In deciding to start the Florida Sun, he didn't spend much time figuring out if it made good business sense. He just decided it would be fun.

His parents loaned him money to start the paper even though they were worried it would hurt him politically. But the paper seems to help more than it hurts.

"I love his paper because I got to quit reading the National Enquirer," says state Rep. Dee Dee Ritchie, D-Pensacola, a frequent target.

His weekly tabloid, distributed free at restaurants and newsstands, has a circulation of 30,000. Its motto is "Read Cover to Cover, Never Bound by the Truth."

The motto is appropriate because much of the paper springs from Scarborough's imagination. He writes many stories under the pseudonym Izzy Walser, who is listed in various issues as national affairs correspondent, religion writer and olfactory correspondent (for a story on transmitting odors over the Internet).

Scarborough says the mysterious Izzy worked on the 1972 Nixon campaign and went undercover on the McGovern campaign. He was in a Turkish prison for five years and is still on probation for supplying guns to the Contras.

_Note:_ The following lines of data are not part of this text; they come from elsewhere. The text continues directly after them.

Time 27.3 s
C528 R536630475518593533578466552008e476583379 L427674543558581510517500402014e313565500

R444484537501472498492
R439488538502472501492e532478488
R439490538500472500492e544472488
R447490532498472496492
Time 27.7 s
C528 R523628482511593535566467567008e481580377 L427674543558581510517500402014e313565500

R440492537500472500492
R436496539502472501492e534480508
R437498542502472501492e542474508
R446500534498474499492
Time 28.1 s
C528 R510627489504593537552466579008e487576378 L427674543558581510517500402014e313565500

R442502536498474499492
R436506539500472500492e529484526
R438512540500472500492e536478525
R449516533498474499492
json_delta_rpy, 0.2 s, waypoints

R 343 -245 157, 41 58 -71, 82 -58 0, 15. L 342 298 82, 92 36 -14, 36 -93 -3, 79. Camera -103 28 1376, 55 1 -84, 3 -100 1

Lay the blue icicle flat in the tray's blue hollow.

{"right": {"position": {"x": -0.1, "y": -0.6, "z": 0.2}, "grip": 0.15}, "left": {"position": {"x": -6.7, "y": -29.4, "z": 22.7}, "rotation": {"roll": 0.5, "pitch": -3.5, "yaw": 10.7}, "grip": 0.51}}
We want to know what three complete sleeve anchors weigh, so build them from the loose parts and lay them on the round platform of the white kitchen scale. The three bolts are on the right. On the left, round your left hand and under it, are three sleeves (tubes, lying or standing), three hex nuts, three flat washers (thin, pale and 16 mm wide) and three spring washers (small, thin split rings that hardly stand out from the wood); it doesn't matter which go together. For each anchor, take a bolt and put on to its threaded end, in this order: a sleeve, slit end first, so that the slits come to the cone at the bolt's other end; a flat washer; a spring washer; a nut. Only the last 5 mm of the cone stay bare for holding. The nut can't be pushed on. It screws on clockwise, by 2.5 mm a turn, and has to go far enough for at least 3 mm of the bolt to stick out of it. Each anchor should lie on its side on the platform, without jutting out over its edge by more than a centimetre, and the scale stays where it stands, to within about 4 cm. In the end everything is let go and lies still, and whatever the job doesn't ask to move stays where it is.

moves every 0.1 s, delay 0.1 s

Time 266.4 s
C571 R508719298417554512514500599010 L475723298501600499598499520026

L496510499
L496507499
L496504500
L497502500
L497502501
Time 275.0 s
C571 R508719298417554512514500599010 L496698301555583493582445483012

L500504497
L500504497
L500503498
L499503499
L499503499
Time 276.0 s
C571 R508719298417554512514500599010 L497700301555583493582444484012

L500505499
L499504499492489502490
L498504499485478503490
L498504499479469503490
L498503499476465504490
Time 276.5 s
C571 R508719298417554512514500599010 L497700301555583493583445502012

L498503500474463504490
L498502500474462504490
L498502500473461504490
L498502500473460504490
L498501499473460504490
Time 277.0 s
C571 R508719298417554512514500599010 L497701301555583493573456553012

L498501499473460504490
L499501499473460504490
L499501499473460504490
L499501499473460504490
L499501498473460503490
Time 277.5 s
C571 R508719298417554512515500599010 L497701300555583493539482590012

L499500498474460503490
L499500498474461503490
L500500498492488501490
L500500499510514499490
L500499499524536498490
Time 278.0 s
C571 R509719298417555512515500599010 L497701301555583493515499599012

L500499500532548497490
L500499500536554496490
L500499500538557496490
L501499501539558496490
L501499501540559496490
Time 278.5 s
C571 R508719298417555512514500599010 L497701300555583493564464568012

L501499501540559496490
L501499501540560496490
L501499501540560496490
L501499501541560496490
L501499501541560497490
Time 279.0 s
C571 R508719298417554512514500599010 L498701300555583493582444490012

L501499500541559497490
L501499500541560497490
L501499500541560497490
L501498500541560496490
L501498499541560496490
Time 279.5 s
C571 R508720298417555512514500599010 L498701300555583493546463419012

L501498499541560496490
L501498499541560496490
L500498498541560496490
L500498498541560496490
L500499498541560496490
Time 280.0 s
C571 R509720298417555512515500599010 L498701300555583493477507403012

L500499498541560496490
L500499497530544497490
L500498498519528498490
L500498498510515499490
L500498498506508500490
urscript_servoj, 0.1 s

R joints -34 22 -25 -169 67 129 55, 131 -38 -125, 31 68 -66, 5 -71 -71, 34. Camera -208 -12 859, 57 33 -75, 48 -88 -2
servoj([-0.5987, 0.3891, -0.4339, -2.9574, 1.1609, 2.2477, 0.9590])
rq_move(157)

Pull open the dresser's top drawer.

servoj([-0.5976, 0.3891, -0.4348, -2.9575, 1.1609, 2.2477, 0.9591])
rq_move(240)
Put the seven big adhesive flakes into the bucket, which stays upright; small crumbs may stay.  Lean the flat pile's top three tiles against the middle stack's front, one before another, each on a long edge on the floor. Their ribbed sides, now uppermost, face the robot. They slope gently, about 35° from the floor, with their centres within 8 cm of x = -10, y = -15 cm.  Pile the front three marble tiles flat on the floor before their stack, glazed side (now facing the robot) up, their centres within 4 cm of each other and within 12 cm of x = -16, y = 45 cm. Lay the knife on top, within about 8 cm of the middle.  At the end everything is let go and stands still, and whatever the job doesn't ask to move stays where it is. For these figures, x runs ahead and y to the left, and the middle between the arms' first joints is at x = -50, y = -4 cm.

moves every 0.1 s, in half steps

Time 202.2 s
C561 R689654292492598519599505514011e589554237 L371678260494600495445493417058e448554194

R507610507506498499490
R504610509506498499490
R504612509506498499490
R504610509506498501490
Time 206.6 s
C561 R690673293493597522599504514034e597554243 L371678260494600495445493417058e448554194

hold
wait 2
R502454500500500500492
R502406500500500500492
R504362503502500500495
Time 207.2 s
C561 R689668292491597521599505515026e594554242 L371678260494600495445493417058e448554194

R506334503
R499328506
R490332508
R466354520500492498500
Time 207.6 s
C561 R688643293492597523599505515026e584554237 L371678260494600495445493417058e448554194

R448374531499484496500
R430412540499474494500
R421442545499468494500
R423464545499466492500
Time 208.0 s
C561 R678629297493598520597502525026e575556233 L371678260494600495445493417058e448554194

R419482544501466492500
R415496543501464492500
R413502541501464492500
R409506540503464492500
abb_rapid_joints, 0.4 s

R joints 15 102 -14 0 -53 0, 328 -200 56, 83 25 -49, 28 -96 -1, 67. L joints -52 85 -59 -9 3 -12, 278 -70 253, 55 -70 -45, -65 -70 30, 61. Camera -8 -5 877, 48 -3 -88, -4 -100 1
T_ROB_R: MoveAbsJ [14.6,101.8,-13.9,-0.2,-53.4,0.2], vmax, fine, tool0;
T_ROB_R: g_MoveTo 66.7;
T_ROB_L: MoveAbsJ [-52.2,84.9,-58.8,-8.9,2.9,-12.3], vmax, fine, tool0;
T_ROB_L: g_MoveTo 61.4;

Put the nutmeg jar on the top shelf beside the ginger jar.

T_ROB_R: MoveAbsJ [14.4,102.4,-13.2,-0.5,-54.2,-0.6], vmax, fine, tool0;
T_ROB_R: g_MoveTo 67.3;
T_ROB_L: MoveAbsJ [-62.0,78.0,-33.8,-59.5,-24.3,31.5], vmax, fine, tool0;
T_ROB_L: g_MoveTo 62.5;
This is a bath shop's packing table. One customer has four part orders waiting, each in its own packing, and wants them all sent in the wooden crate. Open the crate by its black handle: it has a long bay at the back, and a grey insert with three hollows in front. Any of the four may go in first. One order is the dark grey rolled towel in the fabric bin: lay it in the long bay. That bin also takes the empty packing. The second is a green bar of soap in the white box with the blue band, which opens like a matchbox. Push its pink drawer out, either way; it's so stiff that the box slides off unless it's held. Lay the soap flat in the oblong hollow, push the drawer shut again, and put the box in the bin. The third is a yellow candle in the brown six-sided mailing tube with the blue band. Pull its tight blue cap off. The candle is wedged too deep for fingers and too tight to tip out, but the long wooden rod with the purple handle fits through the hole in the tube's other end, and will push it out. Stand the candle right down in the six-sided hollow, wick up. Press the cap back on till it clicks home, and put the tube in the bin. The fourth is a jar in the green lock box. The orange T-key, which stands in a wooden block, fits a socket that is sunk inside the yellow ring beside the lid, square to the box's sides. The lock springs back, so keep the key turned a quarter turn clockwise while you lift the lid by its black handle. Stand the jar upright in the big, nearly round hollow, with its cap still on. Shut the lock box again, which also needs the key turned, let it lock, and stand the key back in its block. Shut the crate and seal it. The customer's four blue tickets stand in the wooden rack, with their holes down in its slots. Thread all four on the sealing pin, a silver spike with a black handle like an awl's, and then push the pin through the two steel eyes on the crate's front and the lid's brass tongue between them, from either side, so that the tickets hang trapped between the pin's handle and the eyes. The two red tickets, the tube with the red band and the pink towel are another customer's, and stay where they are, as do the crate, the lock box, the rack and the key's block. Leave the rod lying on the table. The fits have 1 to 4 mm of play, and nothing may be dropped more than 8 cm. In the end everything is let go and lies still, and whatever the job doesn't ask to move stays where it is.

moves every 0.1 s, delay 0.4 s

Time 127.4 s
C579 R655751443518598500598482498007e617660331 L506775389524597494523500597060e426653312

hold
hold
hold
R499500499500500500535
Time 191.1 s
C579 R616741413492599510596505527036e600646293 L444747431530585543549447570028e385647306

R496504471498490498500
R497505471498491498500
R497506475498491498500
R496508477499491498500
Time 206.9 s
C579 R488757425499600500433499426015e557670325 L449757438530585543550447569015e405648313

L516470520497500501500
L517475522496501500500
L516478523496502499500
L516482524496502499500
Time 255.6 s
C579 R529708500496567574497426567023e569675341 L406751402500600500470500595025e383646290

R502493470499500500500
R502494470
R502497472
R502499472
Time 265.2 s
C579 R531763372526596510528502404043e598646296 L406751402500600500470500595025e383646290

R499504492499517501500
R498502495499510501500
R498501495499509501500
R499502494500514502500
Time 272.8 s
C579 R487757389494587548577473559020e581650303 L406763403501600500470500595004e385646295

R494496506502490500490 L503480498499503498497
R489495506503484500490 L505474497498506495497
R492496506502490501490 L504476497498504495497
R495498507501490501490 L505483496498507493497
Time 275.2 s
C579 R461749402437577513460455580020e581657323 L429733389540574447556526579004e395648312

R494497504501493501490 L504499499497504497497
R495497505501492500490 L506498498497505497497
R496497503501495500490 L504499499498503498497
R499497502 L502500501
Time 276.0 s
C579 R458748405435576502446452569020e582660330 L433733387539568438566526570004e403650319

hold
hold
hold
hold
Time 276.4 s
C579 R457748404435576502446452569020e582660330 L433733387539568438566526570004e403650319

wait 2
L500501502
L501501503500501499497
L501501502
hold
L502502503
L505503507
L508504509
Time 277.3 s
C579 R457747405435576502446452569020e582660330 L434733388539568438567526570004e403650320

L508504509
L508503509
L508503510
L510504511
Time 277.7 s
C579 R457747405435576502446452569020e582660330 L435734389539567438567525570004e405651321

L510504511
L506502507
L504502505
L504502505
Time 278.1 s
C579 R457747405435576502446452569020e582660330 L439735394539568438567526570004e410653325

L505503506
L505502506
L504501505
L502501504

Izzy has a wide range of talents.

He writes the weekly religion column, "What in God's Name." He wrote the Thanksgiving feature "20 Junk Foods We're Really Thankful For." (He put M&Ms at No. 19: "Other than Springsteen, these chocolate drops of heaven are the best thing to come out of New Jersey.") Izzy also wrote the essay on the Panama Canal, an assignment that angered him because he was pulled from Nepal, where he'd been sent to "get the Dalai Lama's reaction to Caddyshack being released on DVD."

You can count on me to make the deal
And baby, we can't change the world
But baby, life is rich.
At least we'll change our market share. a

From his song Contract with Bulgari

The Sun has an unusual mix of politics and down-home features.

Scarborough's son Joey writes reviews of Nintendo games, reassuring readers that Pokemon Yellow "certainly is not satanic." A photograph of Ashley Judd appears in nearly every issue because the Sun's art directors think she's gorgeous. When Judd wasn't picked for an Oscar nomination, the paper wrote that it was proof "Communism is still prevalent in Hollywood."

The Sun has a regular feature called "Esther's Beauty Salon and Carburetor Repair," written by Esther Bankhead, the "Central Alabama Demolition Derby Champion 1961-64." Scarborough won't say whether he writes the column, but her style sounds remarkably similar to Izzy. In a column on short fingernails being back in style, Esther wrote that "it's time to get a sandblaster out and tear off those fake nails. They're going to be the leisure suit of the 21st century."

With a motto that says he isn't bound by the truth, Scarborough hasn't worried much about journalistic ethics.

He has published serious interviews with prominent Pensacola residents, including trial lawyer Fred Levin and developer Collier Merrill, who also happen to be big advertisers in the Sun and contributors to his political campaigns. Scarborough says neither advertising money nor campaign contributions affect how he votes or writes.

He has written stories urging that the city shut down the Port of Pensacola -- he says it's a waste of taxpayer money and could become an environmental nightmare -- and has urged two feuding Panhandle politicians to unite behind a single route for a new highway.

Scarborough is a heavy favorite to win re-election this year but plans to step down from Congress in 2002 so he can spend more time with his 9- and 12-year-old sons. He wants to be closer to the kids when they're in "the Smashing Pumpkins-teen angst stage." He and his wife divorced last year.

He and Merrill, who publishes a rival weekly, agreed on a merger last week. Merrill's employees will handle the business and advertising side and Scarborough will continue to write and edit.

Once the paper goes statewide, Scarborough says he wants to start a TV version of the Sun that will have correspondents in Los Angeles and Washington. He'll be a co-host of the show and expects Izzy to be a correspondent.

"All I want to do is buy out Rupert Murdoch and Ted Turner and the New York Times -- but only if I can have fun doing it."